Sundaram Baskaran, Kreml Renee, Patel Smita
Department of Radiology, Cardiovascular Center, University of Michigan Medical School, Ann Arbor, 48109-5868, USA.
Radiol Clin North Am. 2010 Jul;48(4):711-27. doi: 10.1016/j.rcl.2010.04.006.

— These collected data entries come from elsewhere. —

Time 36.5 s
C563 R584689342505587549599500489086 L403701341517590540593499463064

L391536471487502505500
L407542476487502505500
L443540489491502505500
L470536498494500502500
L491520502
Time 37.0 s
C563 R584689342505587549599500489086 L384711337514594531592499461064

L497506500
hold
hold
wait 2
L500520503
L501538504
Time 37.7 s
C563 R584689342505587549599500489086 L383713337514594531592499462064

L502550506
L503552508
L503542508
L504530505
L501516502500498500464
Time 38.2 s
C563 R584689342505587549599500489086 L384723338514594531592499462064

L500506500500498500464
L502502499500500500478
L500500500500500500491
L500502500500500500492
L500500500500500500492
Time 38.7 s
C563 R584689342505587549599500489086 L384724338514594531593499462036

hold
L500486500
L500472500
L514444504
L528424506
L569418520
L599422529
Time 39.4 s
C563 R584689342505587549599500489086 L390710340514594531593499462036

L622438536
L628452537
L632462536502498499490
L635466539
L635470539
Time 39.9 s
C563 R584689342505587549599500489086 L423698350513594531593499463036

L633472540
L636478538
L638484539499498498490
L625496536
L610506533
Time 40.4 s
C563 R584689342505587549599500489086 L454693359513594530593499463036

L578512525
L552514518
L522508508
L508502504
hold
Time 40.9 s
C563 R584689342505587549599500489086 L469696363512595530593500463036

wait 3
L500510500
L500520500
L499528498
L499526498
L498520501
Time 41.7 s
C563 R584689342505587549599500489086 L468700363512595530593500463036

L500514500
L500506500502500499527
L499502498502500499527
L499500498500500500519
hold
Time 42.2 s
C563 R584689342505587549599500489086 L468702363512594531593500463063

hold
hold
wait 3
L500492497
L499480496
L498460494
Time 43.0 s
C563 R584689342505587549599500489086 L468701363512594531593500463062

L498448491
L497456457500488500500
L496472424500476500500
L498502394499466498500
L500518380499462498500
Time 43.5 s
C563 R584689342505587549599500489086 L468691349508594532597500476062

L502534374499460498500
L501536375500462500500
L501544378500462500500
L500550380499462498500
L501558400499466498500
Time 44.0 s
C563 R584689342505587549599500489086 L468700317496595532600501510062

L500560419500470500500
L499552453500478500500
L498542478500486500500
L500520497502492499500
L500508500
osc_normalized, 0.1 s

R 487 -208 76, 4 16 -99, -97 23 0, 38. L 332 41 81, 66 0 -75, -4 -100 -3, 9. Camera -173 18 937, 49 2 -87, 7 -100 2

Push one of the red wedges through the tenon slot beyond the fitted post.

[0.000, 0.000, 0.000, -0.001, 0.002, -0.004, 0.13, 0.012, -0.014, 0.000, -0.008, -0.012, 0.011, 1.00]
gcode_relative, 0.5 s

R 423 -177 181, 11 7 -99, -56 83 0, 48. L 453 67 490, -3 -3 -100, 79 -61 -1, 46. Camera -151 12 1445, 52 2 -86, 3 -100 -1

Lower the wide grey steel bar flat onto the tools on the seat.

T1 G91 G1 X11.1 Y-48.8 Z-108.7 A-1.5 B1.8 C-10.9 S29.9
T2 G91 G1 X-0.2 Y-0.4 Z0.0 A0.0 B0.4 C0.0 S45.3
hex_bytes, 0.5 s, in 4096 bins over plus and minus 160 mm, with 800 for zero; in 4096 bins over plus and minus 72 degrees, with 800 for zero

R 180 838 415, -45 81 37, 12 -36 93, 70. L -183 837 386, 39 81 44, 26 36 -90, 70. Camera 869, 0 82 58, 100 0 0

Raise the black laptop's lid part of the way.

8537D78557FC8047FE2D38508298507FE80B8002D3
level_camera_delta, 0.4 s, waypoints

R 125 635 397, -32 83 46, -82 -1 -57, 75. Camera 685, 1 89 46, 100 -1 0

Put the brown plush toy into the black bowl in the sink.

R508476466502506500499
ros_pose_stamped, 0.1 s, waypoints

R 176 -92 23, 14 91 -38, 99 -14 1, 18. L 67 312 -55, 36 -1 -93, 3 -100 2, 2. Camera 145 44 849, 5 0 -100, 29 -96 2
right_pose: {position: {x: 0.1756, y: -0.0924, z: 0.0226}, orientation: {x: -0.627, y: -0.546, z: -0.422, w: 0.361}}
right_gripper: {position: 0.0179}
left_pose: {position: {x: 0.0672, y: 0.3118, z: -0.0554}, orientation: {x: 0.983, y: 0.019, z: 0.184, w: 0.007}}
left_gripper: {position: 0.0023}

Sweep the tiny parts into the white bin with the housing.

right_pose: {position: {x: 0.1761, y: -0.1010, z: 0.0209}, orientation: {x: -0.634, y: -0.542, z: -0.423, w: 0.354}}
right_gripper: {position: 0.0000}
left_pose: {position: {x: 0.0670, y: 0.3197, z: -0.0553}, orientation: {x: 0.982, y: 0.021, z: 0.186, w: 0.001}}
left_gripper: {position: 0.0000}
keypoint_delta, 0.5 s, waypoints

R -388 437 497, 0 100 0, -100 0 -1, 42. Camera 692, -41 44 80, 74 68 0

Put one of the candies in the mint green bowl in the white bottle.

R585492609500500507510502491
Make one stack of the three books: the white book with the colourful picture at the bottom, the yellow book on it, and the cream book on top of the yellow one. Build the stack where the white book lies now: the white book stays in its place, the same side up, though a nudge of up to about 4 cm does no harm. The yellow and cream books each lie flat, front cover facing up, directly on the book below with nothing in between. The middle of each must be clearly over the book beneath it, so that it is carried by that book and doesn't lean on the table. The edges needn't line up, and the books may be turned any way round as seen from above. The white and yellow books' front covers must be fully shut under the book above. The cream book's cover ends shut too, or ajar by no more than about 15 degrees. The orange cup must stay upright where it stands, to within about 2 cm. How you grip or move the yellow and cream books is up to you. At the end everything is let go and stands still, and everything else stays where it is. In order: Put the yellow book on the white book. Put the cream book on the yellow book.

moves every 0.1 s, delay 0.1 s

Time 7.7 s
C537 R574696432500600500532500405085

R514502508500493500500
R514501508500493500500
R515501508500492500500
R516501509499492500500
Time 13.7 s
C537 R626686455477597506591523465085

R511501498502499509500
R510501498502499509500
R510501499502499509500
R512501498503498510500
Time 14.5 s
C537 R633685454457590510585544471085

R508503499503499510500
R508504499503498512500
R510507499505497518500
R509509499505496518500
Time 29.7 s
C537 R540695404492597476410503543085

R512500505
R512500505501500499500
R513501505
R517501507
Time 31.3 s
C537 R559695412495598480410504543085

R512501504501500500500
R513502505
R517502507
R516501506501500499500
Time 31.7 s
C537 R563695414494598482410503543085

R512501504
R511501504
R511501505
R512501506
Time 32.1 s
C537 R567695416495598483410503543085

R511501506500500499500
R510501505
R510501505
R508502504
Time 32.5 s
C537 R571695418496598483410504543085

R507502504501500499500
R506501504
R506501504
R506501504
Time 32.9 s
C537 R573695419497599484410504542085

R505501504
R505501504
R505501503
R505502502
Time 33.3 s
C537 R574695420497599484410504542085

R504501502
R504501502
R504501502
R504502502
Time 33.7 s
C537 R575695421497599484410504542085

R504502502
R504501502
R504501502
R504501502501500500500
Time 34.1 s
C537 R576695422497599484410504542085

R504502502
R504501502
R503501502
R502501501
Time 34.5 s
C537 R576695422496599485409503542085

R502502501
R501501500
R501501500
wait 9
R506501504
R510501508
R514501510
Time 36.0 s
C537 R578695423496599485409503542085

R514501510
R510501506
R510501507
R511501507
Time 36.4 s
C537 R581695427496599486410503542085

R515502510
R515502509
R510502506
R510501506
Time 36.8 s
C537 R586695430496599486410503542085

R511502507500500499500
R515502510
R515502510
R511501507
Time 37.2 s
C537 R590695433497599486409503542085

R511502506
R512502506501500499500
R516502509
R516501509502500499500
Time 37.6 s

Coronary artery anomalies (CAA) are uncommon congenital variations in coronary anatomy, occurring in 0.2% to 1.2% of the general population, the majority of which are detected incidentally and have little clinical significance. A minority of CAA, primarily due to an interarterial course, is clinically significant, and may present with symptoms of myocardial ischemia, malignant ventricular arrhythmias, and even sudden cardiac death. Until recently, CAA were primarily detected at catheter coronary angiography. With recent advances in multidetector computed tomography (CT) technology and the use of electrocardiographic gating, coronary CT angiography provides an exquisite omnidimensional display of the anomalous coronary arteries and their relation to the adjacent structures noninvasively, and is the diagnostic test of choice. Understanding CAA morphology and clinical significance of CAA is important for establishing a diagnosis, and is essential for appropriate patient management and treatment planning.
冠状动脉异常(CAA)是冠状动脉解剖结构中罕见的先天性变异,在普通人群中的发生率为0.2%至1.2%,其中大多数是偶然发现的,临床意义不大。少数CAA主要由于走行于动脉之间,具有临床意义,可能表现为心肌缺血、恶性室性心律失常甚至心源性猝死的症状。直到最近,CAA主要是在导管冠状动脉造影时被发现。随着多排螺旋计算机断层扫描(CT)技术的最新进展以及心电图门控技术的应用,冠状动脉CT血管造影能够无创地对异常冠状动脉及其与相邻结构的关系进行精确的全方位显示,是首选的诊断检查方法。了解CAA的形态和临床意义对于确立诊断很重要,对于恰当的患者管理和治疗规划也至关重要。